No fim, de tudo o que ouvi, me parece que toda a discussão ficou centrada nas divergências entre a síntese de um feminino compreendido como universal ou como particular, como biológico ou como socialmente construído. Interessante que mesmo mulheres falando sobre mulheres dificilmente se chegará a um consenso! Há quem diga que não existe instinto materno, por exemplo, enquanto outras não abrem mão de acreditar na existência dele. Mas eu me pergunto o que é esse tal de "instinto"... Quanto a isso, creio que a fenomenologia, na linha de Husserl, pode ajudar muito.

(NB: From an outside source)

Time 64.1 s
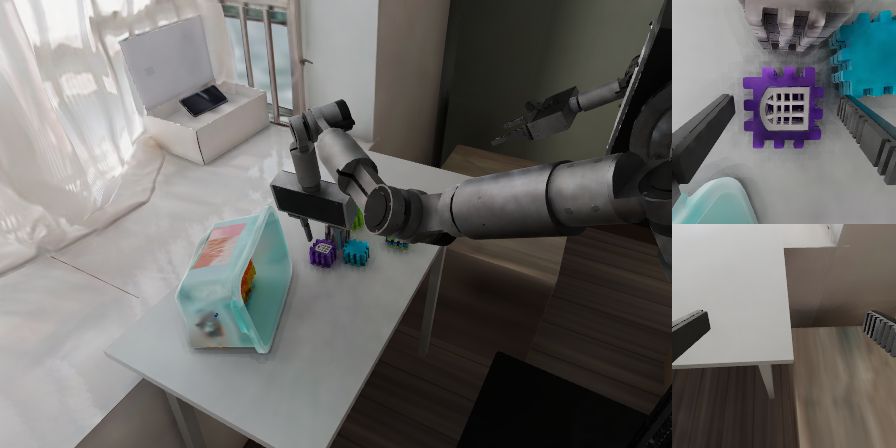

Me lembro de ter lido uma entrevista com o Lipovetsky em que ele conta ter sido criticado por escrever sobre mulheres. Disseram que ele não poderia falar sobre não sendo ele mulher, ao que ele respondeu que as mulheres não falam de si mesmas e que alguém tem que fazer isso... Pois é preciso que as mulheres falem de si mesmas e não apenas sobre as mulheres de hoje, sobre as mulheres que somos, mas também sobre as mulheres do passado... Quem foram elas, como viveram, o que pensaram... Creio que muito do que se atribui aos homens teve origem no pensamento de mulheres ou passou ao lado dele, como é o caso da Rosa Luxemburgo, que antecedeu a Escola de Frankfurt, e como Alexandra Kolontai, cujos textos, à certa altura, apresentam apontamentos que são perfeitos para uma análise freudiana... No mais, compreender a mulher ao longo do tempo histórico significa, também, compreender melhor os homens e suas atitudes.

Como inegavelmente positivo, também, considero o ótimo nível dos trabalhos dos graduandos e a presença dos homens. Com sincero interesse pelas discussões vários colegas participaram ativamente, procurando compreender melhor esses seres tão complexos que são as mulheres. E fiquei muito feliz por perceber que não se fez notar rivalidades de gênero e sim sincera vontade de buscar por uma harmonia maior entre homens e mulheres. Frente ao avanço das mulheres em todas as áreas os homens tendem a se ver meio que sem saber como agir, o que deles se espera, como se comportar diante dessa nova realidade. Creio que a dúvida é positiva e que só enfrentando o desconhecido é que se pode chegar a relações mais felizes e construir uma realidade social mais satisfatória para todos.